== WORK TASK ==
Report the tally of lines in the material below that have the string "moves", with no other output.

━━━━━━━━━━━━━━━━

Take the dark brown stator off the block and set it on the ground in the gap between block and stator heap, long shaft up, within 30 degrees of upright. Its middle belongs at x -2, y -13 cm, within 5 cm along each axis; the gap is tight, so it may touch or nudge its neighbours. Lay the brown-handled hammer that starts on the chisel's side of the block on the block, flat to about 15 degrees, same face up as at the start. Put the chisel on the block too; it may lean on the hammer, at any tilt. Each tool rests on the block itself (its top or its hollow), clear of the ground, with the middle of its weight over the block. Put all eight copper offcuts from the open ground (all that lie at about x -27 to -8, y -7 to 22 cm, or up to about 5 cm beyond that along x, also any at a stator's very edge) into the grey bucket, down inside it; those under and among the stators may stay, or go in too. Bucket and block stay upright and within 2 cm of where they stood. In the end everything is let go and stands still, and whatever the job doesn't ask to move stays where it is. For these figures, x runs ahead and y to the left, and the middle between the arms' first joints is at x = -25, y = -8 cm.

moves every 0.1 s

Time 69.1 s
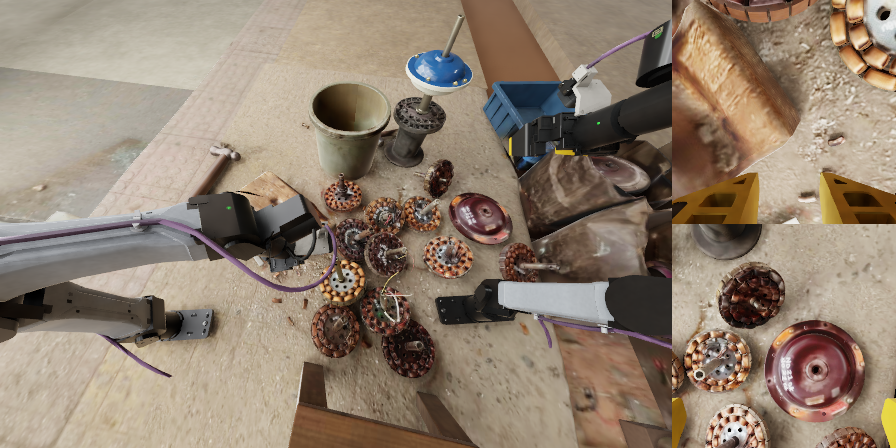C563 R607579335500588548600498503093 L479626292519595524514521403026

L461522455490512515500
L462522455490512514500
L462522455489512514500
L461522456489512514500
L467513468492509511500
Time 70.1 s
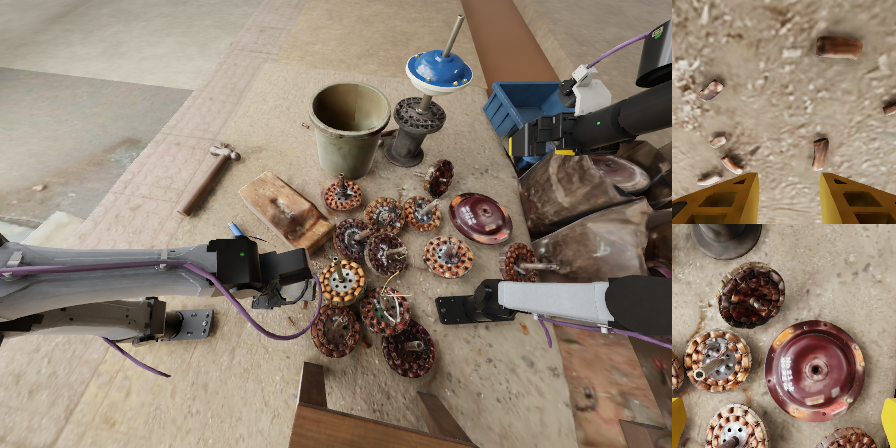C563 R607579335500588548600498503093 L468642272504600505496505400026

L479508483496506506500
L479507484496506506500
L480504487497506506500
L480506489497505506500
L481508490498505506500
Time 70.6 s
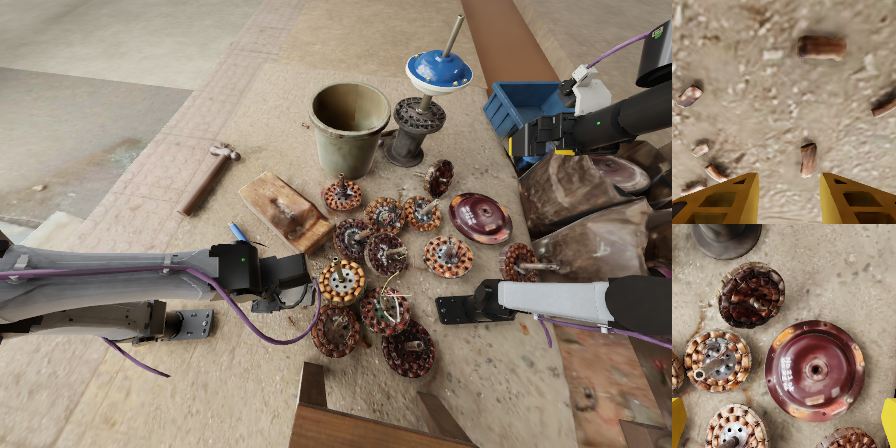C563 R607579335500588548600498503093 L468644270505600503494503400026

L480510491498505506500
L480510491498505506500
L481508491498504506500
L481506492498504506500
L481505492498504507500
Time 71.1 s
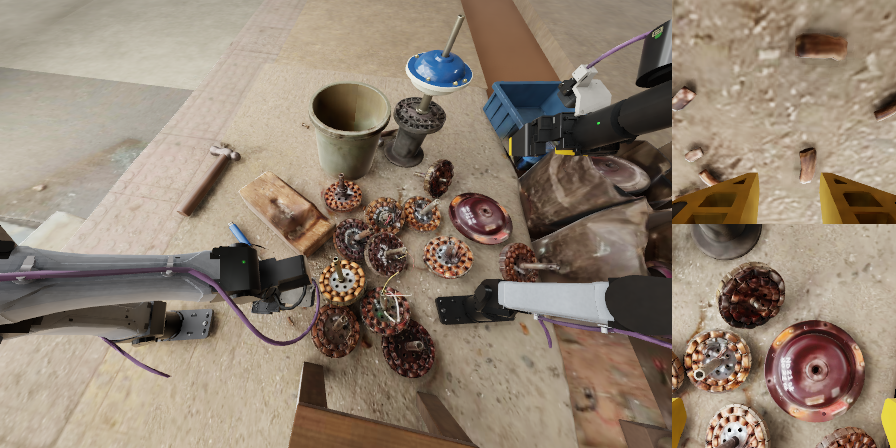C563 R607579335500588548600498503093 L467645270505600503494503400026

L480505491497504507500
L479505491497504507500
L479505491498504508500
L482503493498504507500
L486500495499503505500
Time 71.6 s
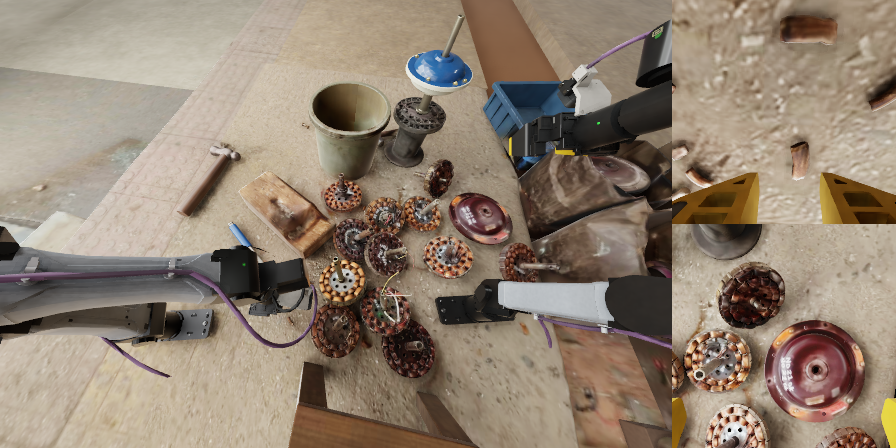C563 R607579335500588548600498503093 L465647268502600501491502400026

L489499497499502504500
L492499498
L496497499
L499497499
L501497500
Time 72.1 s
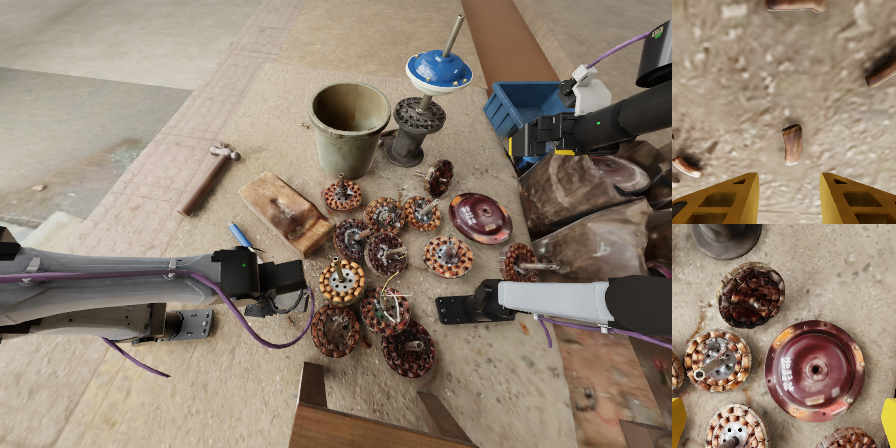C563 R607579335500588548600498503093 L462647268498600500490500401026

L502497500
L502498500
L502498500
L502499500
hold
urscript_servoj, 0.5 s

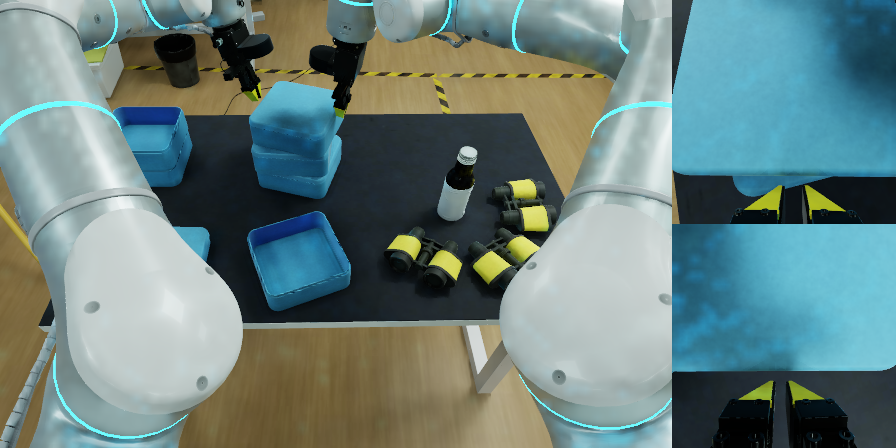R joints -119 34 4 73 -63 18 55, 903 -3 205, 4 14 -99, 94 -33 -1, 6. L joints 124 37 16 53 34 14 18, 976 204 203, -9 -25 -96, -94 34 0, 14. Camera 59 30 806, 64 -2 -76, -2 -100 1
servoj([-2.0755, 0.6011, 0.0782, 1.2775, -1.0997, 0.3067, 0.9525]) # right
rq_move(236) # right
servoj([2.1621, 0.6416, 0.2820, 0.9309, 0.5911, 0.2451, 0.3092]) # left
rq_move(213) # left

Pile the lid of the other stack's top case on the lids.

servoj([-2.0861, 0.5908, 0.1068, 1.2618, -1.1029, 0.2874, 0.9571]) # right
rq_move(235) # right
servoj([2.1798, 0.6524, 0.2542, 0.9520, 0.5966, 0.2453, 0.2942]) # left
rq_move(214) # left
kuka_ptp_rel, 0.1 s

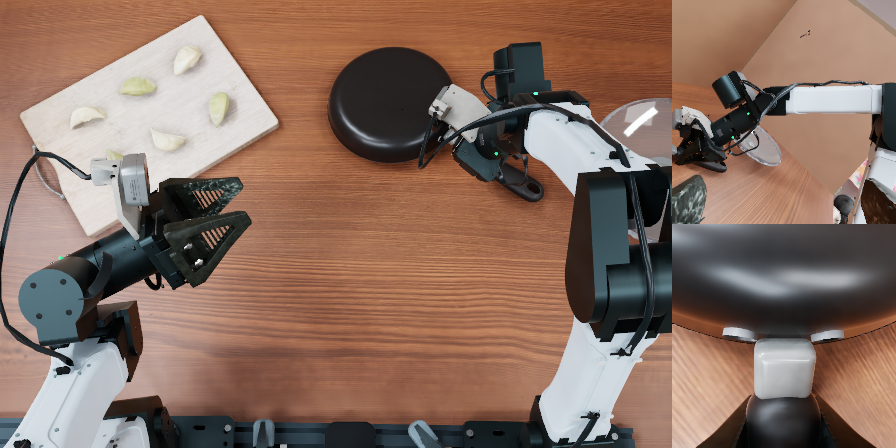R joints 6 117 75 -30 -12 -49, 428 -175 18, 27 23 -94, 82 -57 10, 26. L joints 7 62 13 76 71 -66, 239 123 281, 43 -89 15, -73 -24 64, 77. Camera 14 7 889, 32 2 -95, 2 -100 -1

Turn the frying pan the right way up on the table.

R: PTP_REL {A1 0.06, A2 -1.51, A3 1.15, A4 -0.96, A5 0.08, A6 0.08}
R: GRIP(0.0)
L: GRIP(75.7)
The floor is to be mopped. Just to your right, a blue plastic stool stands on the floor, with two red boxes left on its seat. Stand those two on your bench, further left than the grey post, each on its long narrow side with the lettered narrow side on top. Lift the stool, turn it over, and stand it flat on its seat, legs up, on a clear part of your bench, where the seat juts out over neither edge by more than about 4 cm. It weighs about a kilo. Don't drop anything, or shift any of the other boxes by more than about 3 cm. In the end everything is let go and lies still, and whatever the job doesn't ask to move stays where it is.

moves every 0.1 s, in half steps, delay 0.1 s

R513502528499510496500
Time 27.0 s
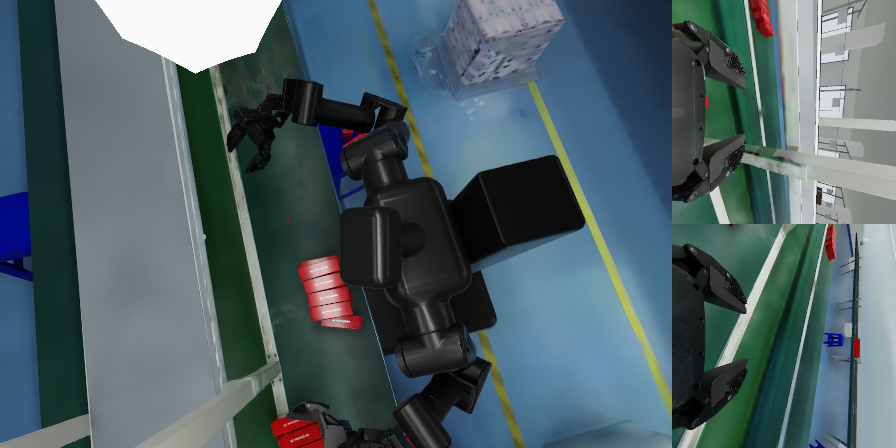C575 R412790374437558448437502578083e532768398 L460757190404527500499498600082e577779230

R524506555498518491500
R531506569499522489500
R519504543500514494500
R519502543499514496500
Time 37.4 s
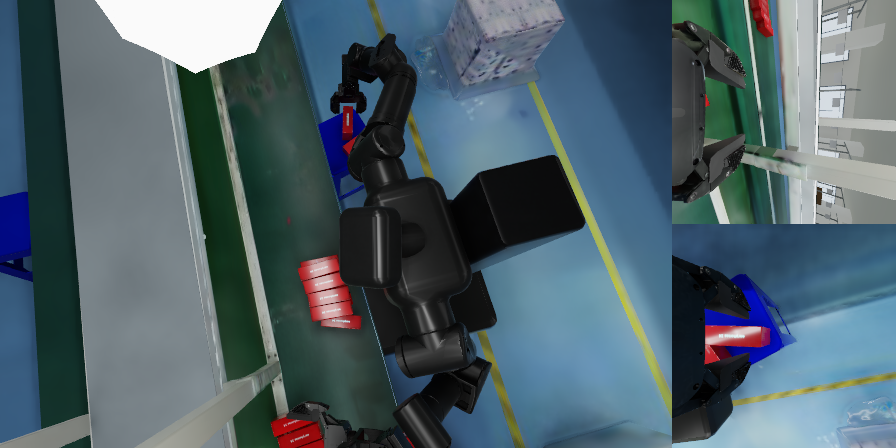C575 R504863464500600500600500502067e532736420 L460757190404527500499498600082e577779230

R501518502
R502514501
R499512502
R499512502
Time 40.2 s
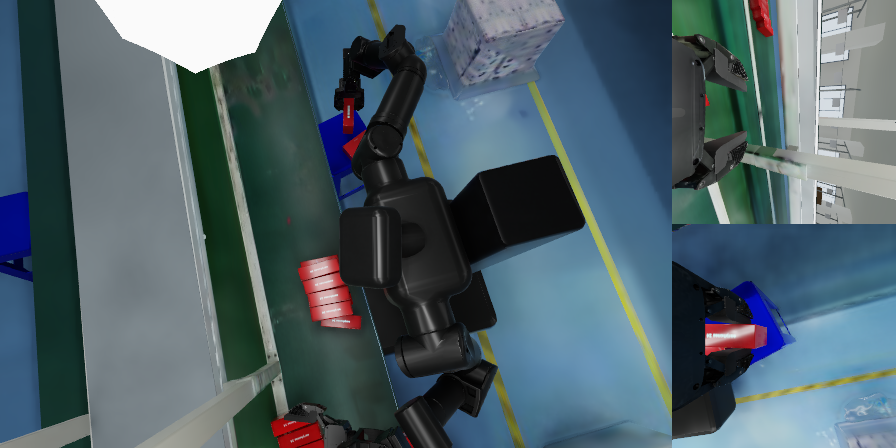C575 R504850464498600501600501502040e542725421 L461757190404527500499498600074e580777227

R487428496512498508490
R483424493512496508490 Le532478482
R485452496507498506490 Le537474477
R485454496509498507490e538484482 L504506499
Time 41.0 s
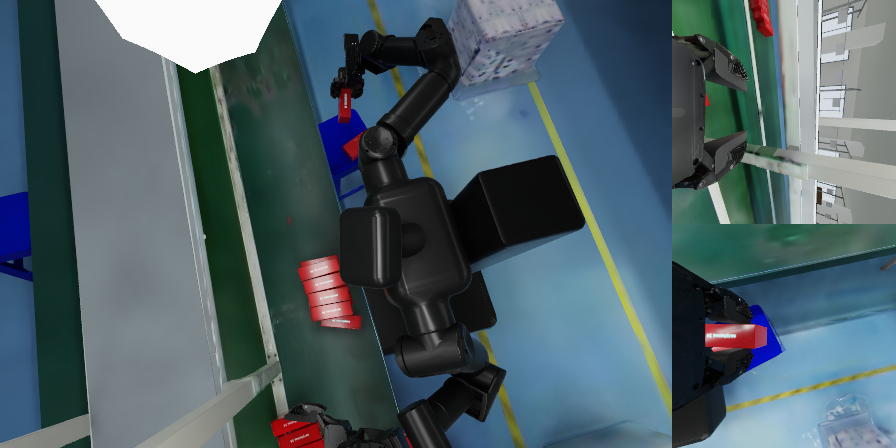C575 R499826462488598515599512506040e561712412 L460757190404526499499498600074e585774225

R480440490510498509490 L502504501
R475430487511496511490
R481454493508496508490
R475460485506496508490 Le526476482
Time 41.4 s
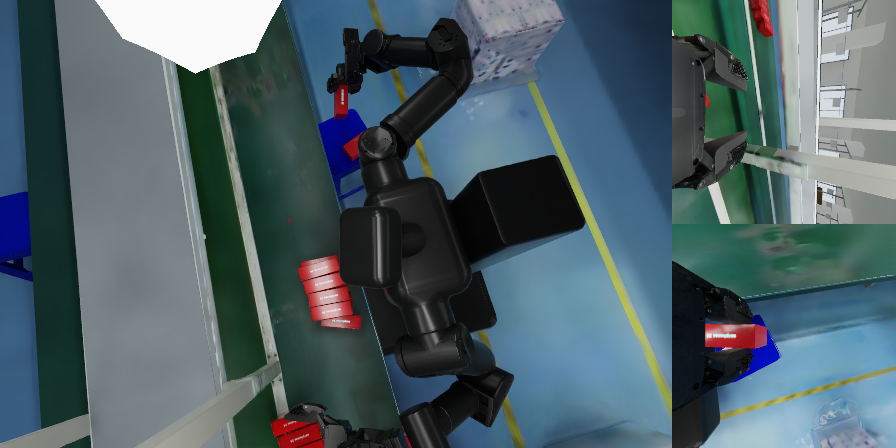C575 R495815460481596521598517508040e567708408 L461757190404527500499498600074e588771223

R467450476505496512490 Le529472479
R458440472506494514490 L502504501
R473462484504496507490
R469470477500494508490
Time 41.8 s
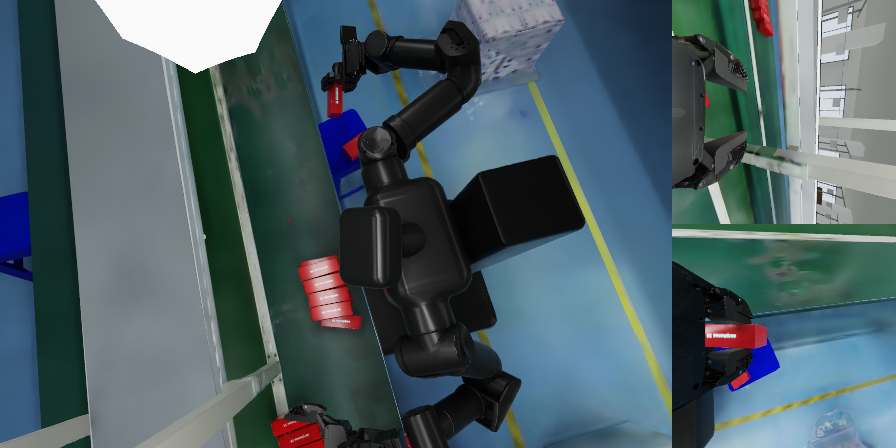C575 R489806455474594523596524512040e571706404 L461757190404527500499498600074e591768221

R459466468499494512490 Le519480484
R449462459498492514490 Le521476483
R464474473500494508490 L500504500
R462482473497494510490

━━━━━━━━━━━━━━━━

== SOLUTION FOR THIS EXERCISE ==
2